The data are suggestive. Life science VC firms constituted 36% of the universe of active U.S. VCs in the aughts, and their share declined by 10 percentage points during this decade.

Similarly, capital deployed into life sciences deals has been declining as a share of the total — from more than a quarter in the aughts, to less than one-fifth in the current decade (see below).

Screen Shot 2019-11-14 at 10.18.46 AM.png

Is this a sound proxy?

🤷

If astrology platforms are an attractive investment due to their engagement metrics, then maybe we’re on the cusp of transitioning from a focus on the ethereal world of bits to the tangible world of atoms. If so, I wonder if the institutionalized VC firms that have done well in the internet economy are likely to identify and fund the next great discoveries.

Perhaps U.S. VC will need a software update.

 * * *

There’s another element to this chasing of profits that’s worth investigating.

In private markets, what does it mean to chase profits?

It means to allocate based on past performance.

The rub, of course, is that everyone’s looking at the same performance figures. These data are sliced, diced, crunched, sorted, filtered, pivot-tabled, modeled, correlated, regressioned, extrapolated, back-tested, benchmarked, charted, and lovingly displayed in PowerPoint slides to demonstrate our collective capacity to undertake granular analyses, yet say little about what matters.

Invariably, a consensus view emerges (Hmm … Asia new economy exposure has performed well. We should probably get some Asia new economy exposure).

And invariably, investors herd into the same markets (often in the same segments).

The conformity of investor opinion leads to competition — to get into funds (going easy on terms), to get into markets (bidding up currencies), and to get into deals (paying higher prices).

Alas, competition destroys profits.

Let’s reflect on Hillhouse.

In 2004, PE / VC fund managers raised less than $3 billion for all of Emerging Asia.

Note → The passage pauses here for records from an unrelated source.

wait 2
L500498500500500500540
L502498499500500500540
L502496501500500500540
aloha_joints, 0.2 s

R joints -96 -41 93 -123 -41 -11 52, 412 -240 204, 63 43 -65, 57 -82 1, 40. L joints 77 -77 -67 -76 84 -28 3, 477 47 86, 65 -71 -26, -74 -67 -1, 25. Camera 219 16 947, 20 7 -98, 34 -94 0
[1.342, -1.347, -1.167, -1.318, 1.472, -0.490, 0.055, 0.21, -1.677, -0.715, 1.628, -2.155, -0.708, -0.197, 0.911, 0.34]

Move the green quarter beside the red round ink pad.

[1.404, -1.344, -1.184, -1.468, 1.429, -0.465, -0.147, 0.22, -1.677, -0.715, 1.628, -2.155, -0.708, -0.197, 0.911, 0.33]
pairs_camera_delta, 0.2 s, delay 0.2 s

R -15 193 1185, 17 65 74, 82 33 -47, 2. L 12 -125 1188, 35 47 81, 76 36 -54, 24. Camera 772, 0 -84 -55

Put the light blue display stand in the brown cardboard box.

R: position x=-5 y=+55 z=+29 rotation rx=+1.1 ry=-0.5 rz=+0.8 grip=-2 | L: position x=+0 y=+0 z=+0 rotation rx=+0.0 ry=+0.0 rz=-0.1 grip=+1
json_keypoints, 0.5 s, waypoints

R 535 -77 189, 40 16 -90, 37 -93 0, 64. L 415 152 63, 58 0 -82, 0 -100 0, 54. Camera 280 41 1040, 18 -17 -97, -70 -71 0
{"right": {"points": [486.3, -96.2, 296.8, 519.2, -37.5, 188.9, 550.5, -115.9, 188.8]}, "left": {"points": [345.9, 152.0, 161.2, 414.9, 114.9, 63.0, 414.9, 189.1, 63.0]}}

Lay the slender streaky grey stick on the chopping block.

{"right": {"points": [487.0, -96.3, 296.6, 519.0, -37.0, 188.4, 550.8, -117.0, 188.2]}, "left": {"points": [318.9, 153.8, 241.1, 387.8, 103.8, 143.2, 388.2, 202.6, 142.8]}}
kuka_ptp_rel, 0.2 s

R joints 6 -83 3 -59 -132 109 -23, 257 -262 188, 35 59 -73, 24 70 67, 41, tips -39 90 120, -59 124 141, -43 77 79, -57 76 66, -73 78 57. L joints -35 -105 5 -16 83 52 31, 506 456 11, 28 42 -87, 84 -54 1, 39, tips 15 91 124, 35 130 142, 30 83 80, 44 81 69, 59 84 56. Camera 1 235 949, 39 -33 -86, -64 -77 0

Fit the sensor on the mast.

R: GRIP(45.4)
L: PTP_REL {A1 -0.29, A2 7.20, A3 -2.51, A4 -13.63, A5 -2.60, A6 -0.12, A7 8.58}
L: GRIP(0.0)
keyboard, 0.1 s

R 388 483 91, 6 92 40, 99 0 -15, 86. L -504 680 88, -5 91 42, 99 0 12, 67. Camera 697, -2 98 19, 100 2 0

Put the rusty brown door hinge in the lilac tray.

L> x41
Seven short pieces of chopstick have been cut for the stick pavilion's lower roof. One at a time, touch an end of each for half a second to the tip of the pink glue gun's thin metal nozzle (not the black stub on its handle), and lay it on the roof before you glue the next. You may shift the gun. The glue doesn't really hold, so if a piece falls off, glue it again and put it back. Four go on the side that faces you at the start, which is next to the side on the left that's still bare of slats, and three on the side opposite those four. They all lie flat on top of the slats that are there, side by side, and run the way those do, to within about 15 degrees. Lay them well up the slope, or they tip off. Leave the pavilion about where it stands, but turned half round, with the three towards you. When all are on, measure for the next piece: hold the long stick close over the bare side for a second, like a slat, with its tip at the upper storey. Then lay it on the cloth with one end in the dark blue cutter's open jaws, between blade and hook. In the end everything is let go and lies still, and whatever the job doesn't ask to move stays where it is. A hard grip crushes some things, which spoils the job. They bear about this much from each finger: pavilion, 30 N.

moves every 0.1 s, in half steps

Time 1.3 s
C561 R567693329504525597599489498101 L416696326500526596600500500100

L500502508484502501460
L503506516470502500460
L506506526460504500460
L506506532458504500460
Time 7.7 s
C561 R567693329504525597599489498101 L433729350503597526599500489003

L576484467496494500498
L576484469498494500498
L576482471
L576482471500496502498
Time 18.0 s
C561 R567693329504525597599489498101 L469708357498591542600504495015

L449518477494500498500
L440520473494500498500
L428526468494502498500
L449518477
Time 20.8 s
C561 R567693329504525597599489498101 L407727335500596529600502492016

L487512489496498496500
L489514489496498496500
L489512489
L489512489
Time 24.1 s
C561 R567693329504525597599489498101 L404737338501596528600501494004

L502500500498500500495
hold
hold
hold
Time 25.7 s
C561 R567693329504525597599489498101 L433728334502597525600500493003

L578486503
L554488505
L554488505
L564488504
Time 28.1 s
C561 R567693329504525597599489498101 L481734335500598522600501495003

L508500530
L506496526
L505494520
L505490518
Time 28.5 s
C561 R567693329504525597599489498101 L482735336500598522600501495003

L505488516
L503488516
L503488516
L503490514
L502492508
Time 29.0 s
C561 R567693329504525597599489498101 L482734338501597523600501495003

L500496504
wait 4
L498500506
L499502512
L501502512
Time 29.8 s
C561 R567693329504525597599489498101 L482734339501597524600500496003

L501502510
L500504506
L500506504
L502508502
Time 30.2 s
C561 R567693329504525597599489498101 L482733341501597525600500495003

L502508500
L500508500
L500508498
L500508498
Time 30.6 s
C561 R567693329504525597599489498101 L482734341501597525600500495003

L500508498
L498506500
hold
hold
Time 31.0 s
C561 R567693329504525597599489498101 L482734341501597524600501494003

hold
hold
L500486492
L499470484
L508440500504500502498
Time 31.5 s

Zhang Lei founds Hillhouse in 2005 with $20 million from Yale.

David Swensen had the courage to do something different — a flexible mandate for a first-time fund manager in a nascent market.

Somehow, Hillhouse is an early investor in Tencent and the firm shoots the lights out.

Fast forward to 2018, and Hillhouse raises a $10.6 billion fund — the annual management fees are 10x the size of funds that got them started! — in a year when PE / VC managers raised $76 billion for Emerging Asia. The three-year total for fundraising in the region is $175 billion … and this excludes the constellation of deep-pocketed non-fund investors that are scouring the landscape for deals.

I don’t know how that Hillhouse fund will perform. The LPs have underwritten their view. Hillhouse is investing in Africa. We’ll see what happens.

You know what I do think, though? There ain’t going to be another Tencent — that ship has sailed.

Yale and Zhang Lei had the vision to do something bold at a fortuitous moment in China’s economic transition.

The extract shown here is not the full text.